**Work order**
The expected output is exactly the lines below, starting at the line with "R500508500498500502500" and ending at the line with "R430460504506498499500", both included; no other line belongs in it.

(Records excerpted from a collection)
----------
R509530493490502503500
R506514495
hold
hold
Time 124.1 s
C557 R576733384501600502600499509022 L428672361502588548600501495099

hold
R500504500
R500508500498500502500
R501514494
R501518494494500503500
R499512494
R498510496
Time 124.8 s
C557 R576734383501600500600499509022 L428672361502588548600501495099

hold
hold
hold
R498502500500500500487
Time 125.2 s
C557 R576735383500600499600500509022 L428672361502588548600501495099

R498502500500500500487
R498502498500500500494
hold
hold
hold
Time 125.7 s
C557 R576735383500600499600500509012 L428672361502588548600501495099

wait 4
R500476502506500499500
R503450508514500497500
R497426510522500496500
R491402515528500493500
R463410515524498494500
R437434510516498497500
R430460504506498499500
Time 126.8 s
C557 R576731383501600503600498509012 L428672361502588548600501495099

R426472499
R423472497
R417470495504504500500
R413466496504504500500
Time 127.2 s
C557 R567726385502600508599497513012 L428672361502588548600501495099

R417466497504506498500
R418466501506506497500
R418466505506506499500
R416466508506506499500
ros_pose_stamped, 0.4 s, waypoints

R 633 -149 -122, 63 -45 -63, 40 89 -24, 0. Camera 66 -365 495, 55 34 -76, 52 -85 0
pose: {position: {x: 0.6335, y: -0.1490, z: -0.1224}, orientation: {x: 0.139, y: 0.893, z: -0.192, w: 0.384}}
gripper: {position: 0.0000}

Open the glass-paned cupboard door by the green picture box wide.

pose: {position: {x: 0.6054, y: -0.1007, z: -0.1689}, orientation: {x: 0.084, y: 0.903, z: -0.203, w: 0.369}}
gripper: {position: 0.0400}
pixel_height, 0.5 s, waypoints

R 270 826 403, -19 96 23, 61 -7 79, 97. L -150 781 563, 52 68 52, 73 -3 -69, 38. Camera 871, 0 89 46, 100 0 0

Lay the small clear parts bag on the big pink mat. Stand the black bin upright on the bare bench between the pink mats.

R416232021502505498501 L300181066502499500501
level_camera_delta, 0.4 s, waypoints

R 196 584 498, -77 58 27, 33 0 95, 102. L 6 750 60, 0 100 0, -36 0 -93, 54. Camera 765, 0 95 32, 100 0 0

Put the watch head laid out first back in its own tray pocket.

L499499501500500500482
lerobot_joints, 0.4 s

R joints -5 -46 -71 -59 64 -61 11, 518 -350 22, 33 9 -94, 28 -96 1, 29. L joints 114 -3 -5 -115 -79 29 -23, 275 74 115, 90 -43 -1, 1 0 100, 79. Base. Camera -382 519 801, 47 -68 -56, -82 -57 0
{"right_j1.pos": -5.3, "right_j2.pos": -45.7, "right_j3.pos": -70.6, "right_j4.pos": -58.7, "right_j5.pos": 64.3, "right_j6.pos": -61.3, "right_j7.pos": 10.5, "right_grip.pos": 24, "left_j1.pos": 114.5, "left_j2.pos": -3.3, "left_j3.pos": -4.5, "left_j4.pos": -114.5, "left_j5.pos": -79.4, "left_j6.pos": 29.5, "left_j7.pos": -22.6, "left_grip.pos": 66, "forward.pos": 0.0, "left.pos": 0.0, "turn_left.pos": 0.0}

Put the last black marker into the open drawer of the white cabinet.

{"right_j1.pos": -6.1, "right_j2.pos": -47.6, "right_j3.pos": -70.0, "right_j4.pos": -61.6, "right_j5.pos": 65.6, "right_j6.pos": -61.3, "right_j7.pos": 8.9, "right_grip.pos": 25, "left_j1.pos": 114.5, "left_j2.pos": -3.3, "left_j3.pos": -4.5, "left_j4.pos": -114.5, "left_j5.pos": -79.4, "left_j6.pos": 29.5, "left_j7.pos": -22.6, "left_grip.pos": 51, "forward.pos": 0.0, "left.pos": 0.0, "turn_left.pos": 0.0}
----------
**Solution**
R500508500498500502500
R501514494
R501518494494500503500
R499512494
R498510496
Time 124.8 s
C557 R576734383501600500600499509022 L428672361502588548600501495099

hold
hold
hold
R498502500500500500487
Time 125.2 s
C557 R576735383500600499600500509022 L428672361502588548600501495099

R498502500500500500487
R498502498500500500494
hold
hold
hold
Time 125.7 s
C557 R576735383500600499600500509012 L428672361502588548600501495099

wait 4
R500476502506500499500
R503450508514500497500
R497426510522500496500
R491402515528500493500
R463410515524498494500
R437434510516498497500
R430460504506498499500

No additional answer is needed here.